Однако за десять лет внешних контактов в экономике Японии произошли разительные перемены, а наряду с ними изменилось отношение к иностранцам. По-прежнему сильны антииностранные настроения (в 1860 г. императорский двор потребовал от сёгуна обязательств по изгнанию «варваров», а в 1861 г. произошло нападение на британскую миссию в Эдо). Но те же самураи, которые требовали изгнания «варваров», закупали у них оружие и корабли, чтобы свести счеты со своим внутренним, а потом и внешним противником. Закупали не только корабли, но и оборудование для будущих фабрик, припомнив еще один древний девиз — «богатая страна — сильная армия».

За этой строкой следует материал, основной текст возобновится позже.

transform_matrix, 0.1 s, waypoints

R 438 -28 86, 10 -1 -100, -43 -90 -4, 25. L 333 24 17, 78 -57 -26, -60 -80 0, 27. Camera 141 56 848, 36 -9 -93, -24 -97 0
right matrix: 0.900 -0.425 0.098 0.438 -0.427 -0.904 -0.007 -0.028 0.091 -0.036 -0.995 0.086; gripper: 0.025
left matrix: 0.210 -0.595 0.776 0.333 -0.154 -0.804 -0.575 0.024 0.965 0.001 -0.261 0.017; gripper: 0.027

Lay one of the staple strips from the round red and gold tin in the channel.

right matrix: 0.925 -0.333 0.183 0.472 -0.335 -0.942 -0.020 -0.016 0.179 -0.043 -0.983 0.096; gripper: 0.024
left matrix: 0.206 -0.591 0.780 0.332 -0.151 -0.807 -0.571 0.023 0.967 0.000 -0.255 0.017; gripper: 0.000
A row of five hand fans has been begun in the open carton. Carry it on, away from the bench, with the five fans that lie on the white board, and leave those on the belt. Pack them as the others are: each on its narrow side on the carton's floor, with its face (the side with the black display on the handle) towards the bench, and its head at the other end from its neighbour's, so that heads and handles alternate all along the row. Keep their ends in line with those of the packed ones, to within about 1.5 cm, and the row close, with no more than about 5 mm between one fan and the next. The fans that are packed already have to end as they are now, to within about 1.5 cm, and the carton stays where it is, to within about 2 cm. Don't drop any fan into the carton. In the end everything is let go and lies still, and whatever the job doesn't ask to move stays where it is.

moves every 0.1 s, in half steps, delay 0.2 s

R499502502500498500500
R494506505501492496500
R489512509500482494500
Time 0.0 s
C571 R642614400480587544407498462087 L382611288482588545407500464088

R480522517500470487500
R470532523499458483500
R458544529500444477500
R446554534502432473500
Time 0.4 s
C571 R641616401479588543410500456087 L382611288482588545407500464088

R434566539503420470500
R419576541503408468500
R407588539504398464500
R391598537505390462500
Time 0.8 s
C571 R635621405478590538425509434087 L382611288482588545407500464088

С одной стороны, оживляется экономика благодаря развитию внешней торговли, с другой, как и предвидели противники «открытия дверей», нарушается стабильность социальной структуры. В декабре 1867 г., оказавшись в безвыходном положении, сёгун отказывается от власти в пользу императора, и в январе 1868 г. формируется новое правительство по образцу старого — из членов императорской фамилии, придворной аристократии и даймё оппозиционных сёгунату кланов. Эти события именуют «реставрацией Мэйдзи» — «просвещенного правления». Консервативно настроенные участники переворота предполагали не смену системы, а ее обновление. Но стремление «осовремениться», стать вровень с европейскими державами и предпринятые в связи с этим шаги по переустройству всей политико-экономической системы не могли не вызвать капитализации Японии. Однако искусственный характер процесса «осовременивания сверху», форсированной модернизации, не мог не привести к сосуществованию старой и новой идеологий. Форма какое-то время оставалась прежней, как некое условие претворения нового. И это очень хорошо прослеживается на характере японской литературы, которая начала меняться лишь два десятилетия спустя.

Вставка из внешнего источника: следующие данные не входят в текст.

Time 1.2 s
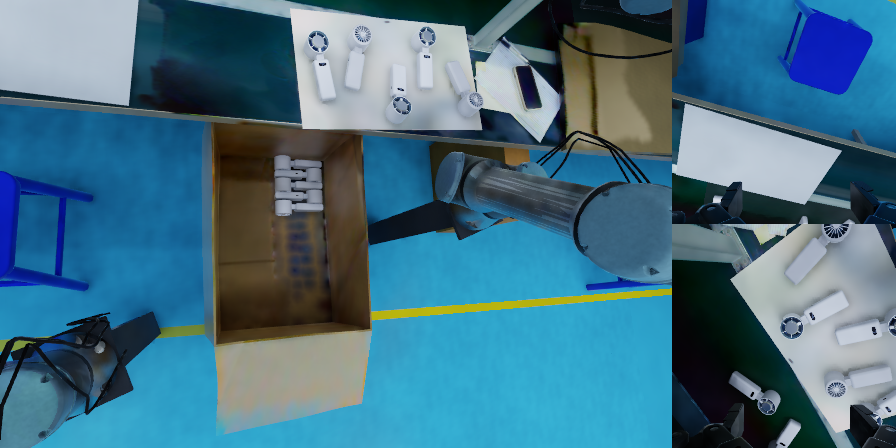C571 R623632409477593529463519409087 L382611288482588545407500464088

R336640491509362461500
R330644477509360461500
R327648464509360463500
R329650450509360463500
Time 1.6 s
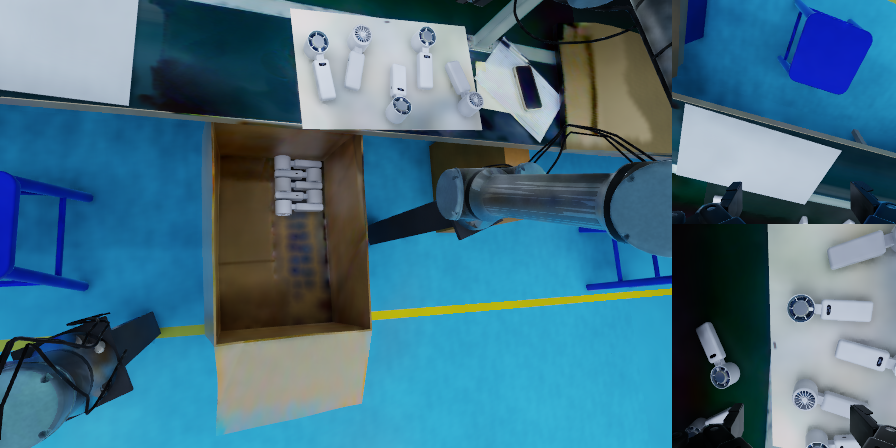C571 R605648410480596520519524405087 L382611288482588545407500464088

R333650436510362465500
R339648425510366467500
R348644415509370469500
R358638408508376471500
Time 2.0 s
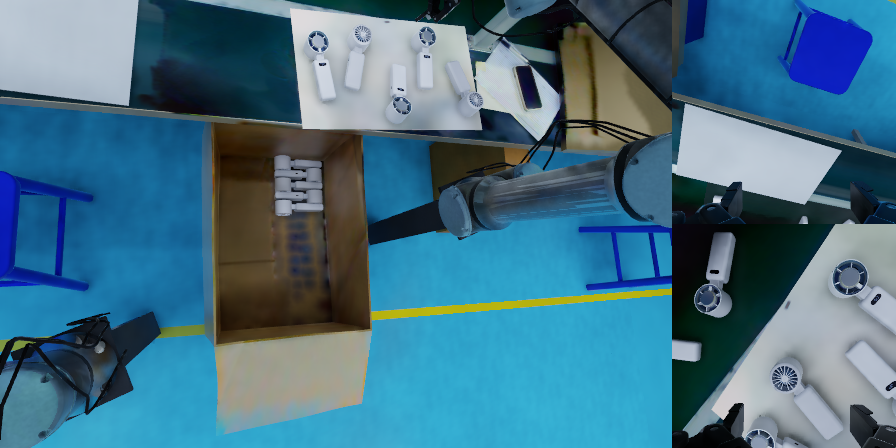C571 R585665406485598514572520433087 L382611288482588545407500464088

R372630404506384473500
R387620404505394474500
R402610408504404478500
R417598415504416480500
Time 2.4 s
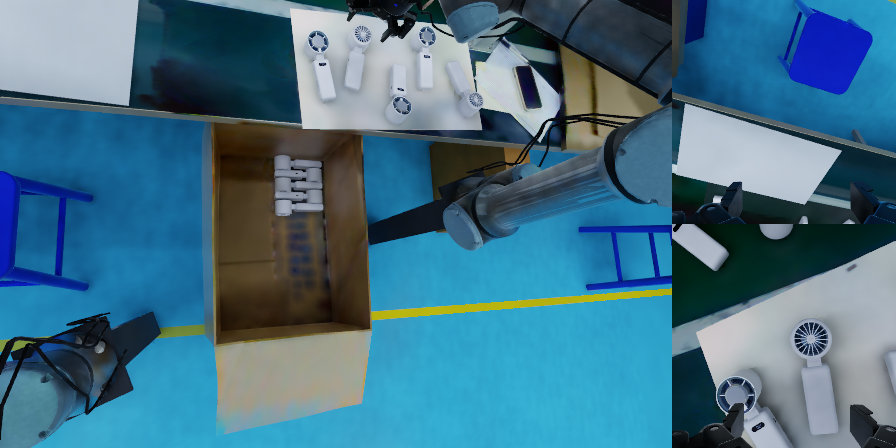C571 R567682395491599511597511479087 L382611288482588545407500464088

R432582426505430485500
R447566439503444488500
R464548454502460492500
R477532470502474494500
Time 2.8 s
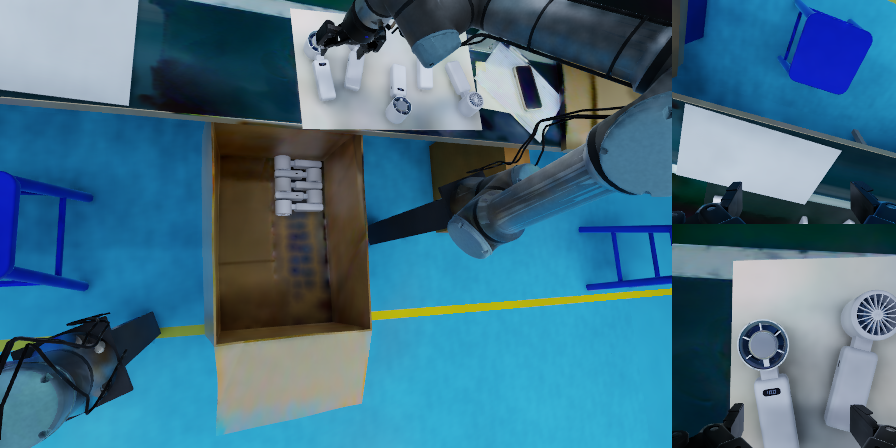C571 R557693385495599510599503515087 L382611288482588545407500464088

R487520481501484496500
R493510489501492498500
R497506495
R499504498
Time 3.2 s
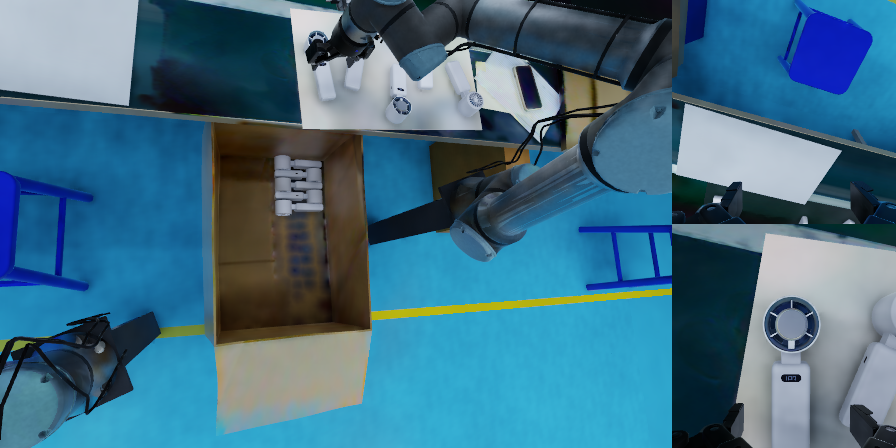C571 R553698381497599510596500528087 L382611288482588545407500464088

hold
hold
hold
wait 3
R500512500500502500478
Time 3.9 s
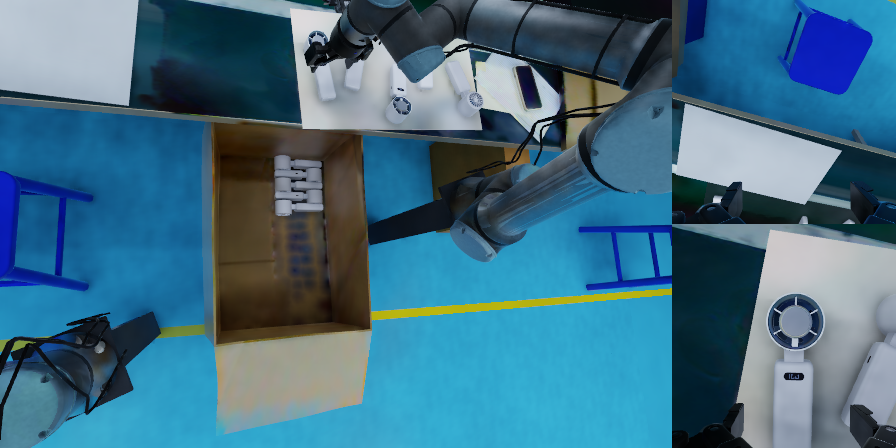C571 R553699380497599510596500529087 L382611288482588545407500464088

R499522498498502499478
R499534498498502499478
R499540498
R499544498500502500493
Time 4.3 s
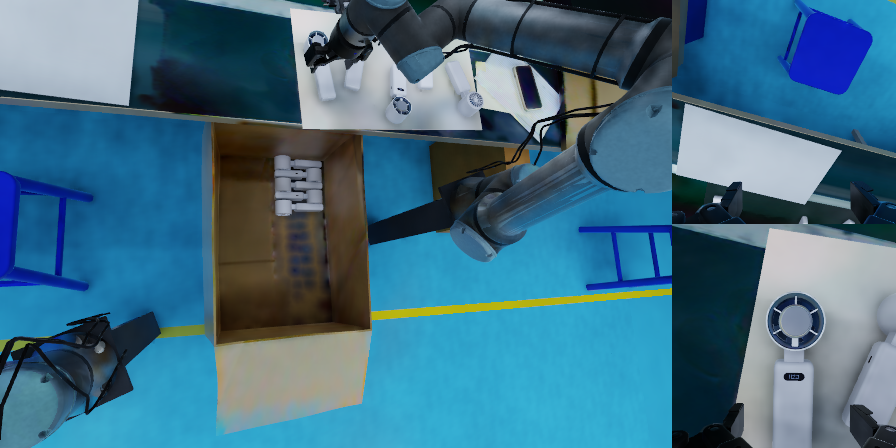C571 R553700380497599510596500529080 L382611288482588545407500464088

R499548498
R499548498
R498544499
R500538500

В литературном мире Японии 70-х годов все шло по-старому, продолжала процветать развлекательная литература — гэсаку, что значит «сочинять ради забавы». Массовый читатель удовлетворялся комическими и поучительными историями, рассказами о злодейках. Состояние и характер литературы еще раз свидетельствовали о том, что новое сознание не созрело в недрах старого общества. Старая литература гэсаку не принимала участия в делах насущных. Ее функции были заданы традицией позднего Эдо (XVIII — начало XIX в.): доставлять наслаждение, забавлять читателя и наставлять его на путь добродетели в соответствии с конфуцианским принципом «поощрения добра и порицания зла». В своей сфере — острословия, живых диалогов, каламбуров, любовных сцен в «веселых кварталах», — т. е. в сфере литературы, предназначенной для развлечения, писатели гэсаку достигли большого мастерства, но границ, отведенных им, не переходили. Во главе иерархии гэсакуся стоял Канагаки Робун (1829—1894). Сам он владел мастерством «развлекателя», еще в молодости постиг законы комической поэзии и был современным в том смысле, что потешался над нравами соотечественников. Он не считал зазорным подражать своим знаменитым предшественникам Сикитэй Самба и Дзиппэнся Икку и в духе первого написал «Болтовню о всякой всячине вокруг сковородки с мясом» (1871), а в духе второго «На своих двоих по западному миру» (1870—1876). Те же два незадачливых приятеля, герои Икку, путешествуют на сей раз по Европе, то и дело попадая впросак. Так автор выразил свое отношение к полуевропеизированному обществу, которое расхаживало в цилиндре и гэта, торопясь перенять все, что нужно и не нужно. Писатель не столько высмеивал, сколько смешил, по правилам комической прозы, но читателя это устраивало.